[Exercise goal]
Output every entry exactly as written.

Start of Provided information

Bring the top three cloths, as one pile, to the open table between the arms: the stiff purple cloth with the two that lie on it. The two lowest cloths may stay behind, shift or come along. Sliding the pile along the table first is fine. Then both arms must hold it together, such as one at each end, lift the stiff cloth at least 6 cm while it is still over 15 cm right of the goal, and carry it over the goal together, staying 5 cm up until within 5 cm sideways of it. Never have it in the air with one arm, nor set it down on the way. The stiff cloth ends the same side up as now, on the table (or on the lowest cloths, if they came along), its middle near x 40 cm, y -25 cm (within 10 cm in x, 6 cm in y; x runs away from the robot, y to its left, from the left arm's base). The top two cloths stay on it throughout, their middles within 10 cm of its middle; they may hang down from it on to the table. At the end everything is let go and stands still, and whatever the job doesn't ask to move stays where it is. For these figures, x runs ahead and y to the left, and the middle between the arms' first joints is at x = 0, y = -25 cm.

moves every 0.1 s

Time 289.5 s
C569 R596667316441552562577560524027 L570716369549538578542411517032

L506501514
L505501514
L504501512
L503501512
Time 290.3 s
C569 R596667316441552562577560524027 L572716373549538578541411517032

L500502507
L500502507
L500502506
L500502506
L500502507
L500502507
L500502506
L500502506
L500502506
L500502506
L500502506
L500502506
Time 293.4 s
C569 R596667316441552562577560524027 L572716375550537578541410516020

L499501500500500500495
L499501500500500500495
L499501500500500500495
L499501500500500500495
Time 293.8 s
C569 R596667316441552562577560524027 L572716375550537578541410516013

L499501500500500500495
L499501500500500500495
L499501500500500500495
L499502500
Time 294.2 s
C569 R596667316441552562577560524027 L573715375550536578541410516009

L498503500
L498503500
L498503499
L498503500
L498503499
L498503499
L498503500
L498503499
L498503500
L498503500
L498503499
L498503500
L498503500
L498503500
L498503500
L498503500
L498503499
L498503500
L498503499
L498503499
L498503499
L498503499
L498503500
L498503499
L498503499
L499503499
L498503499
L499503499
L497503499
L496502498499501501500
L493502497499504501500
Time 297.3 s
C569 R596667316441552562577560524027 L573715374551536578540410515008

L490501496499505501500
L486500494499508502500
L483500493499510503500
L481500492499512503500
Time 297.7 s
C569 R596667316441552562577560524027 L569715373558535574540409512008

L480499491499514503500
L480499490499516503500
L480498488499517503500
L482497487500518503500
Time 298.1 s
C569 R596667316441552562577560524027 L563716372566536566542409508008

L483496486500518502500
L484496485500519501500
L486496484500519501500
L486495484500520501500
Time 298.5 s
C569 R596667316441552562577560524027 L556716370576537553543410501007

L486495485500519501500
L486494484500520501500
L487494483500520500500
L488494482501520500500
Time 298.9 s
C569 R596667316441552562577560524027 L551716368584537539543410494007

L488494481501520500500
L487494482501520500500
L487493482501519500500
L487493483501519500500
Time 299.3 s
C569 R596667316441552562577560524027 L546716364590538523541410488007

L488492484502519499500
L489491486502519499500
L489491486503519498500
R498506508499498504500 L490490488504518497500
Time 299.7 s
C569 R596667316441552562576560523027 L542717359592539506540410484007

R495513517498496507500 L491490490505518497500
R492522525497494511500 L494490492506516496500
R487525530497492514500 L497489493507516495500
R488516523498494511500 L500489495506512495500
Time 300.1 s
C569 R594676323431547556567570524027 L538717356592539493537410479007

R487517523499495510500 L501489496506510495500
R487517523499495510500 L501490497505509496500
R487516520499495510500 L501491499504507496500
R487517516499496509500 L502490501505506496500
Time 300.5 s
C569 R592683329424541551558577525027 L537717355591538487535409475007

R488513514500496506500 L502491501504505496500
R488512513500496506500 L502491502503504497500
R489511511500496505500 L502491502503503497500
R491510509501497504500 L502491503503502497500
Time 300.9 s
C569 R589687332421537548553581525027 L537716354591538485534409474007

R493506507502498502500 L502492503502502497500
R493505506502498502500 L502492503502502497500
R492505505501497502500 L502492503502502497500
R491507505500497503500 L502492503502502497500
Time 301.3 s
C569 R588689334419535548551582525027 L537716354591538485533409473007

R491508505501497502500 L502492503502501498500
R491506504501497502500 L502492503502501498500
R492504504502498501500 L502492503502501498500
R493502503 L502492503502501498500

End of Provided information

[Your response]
Bring the top three cloths, as one pile, to the open table between the arms: the stiff purple cloth with the two that lie on it. The two lowest cloths may stay behind, shift or come along. Sliding the pile along the table first is fine. Then both arms must hold it together, such as one at each end, lift the stiff cloth at least 6 cm while it is still over 15 cm right of the goal, and carry it over the goal together, staying 5 cm up until within 5 cm sideways of it. Never have it in the air with one arm, nor set it down on the way. The stiff cloth ends the same side up as now, on the table (or on the lowest cloths, if they came along), its middle near x 40 cm, y -25 cm (within 10 cm in x, 6 cm in y; x runs away from the robot, y to its left, from the left arm's base). The top two cloths stay on it throughout, their middles within 10 cm of its middle; they may hang down from it on to the table. At the end everything is let go and stands still, and whatever the job doesn't ask to move stays where it is. For these figures, x runs ahead and y to the left, and the middle between the arms' first joints is at x = 0, y = -25 cm.

moves every 0.1 s

Time 289.5 s
C569 R596667316441552562577560524027 L570716369549538578542411517032

L506501514
L505501514
L504501512
L503501512
Time 290.3 s
C569 R596667316441552562577560524027 L572716373549538578541411517032

L500502507
L500502507
L500502506
L500502506
L500502507
L500502507
L500502506
L500502506
L500502506
L500502506
L500502506
L500502506
Time 293.4 s
C569 R596667316441552562577560524027 L572716375550537578541410516020

L499501500500500500495
L499501500500500500495
L499501500500500500495
L499501500500500500495
Time 293.8 s
C569 R596667316441552562577560524027 L572716375550537578541410516013

L499501500500500500495
L499501500500500500495
L499501500500500500495
L499502500
Time 294.2 s
C569 R596667316441552562577560524027 L573715375550536578541410516009

L498503500
L498503500
L498503499
L498503500
L498503499
L498503499
L498503500
L498503499
L498503500
L498503500
L498503499
L498503500
L498503500
L498503500
L498503500
L498503500
L498503499
L498503500
L498503499
L498503499
L498503499
L498503499
L498503500
L498503499
L498503499
L499503499
L498503499
L499503499
L497503499
L496502498499501501500
L493502497499504501500
Time 297.3 s
C569 R596667316441552562577560524027 L573715374551536578540410515008

L490501496499505501500
L486500494499508502500
L483500493499510503500
L481500492499512503500
Time 297.7 s
C569 R596667316441552562577560524027 L569715373558535574540409512008

L480499491499514503500
L480499490499516503500
L480498488499517503500
L482497487500518503500
Time 298.1 s
C569 R596667316441552562577560524027 L563716372566536566542409508008

L483496486500518502500
L484496485500519501500
L486496484500519501500
L486495484500520501500
Time 298.5 s
C569 R596667316441552562577560524027 L556716370576537553543410501007

L486495485500519501500
L486494484500520501500
L487494483500520500500
L488494482501520500500
Time 298.9 s
C569 R596667316441552562577560524027 L551716368584537539543410494007

L488494481501520500500
L487494482501520500500
L487493482501519500500
L487493483501519500500
Time 299.3 s
C569 R596667316441552562577560524027 L546716364590538523541410488007

L488492484502519499500
L489491486502519499500
L489491486503519498500
R498506508499498504500 L490490488504518497500
Time 299.7 s
C569 R596667316441552562576560523027 L542717359592539506540410484007

R495513517498496507500 L491490490505518497500
R492522525497494511500 L494490492506516496500
R487525530497492514500 L497489493507516495500
R488516523498494511500 L500489495506512495500
Time 300.1 s
C569 R594676323431547556567570524027 L538717356592539493537410479007

R487517523499495510500 L501489496506510495500
R487517523499495510500 L501490497505509496500
R487516520499495510500 L501491499504507496500
R487517516499496509500 L502490501505506496500
Time 300.5 s
C569 R592683329424541551558577525027 L537717355591538487535409475007

R488513514500496506500 L502491501504505496500
R488512513500496506500 L502491502503504497500
R489511511500496505500 L502491502503503497500
R491510509501497504500 L502491503503502497500
Time 300.9 s
C569 R589687332421537548553581525027 L537716354591538485534409474007

R493506507502498502500 L502492503502502497500
R493505506502498502500 L502492503502502497500
R492505505501497502500 L502492503502502497500
R491507505500497503500 L502492503502502497500
Time 301.3 s
C569 R588689334419535548551582525027 L537716354591538485533409473007

R491508505501497502500 L502492503502501498500
R491506504501497502500 L502492503502501498500
R492504504502498501500 L502492503502501498500
R493502503 L502492503502501498500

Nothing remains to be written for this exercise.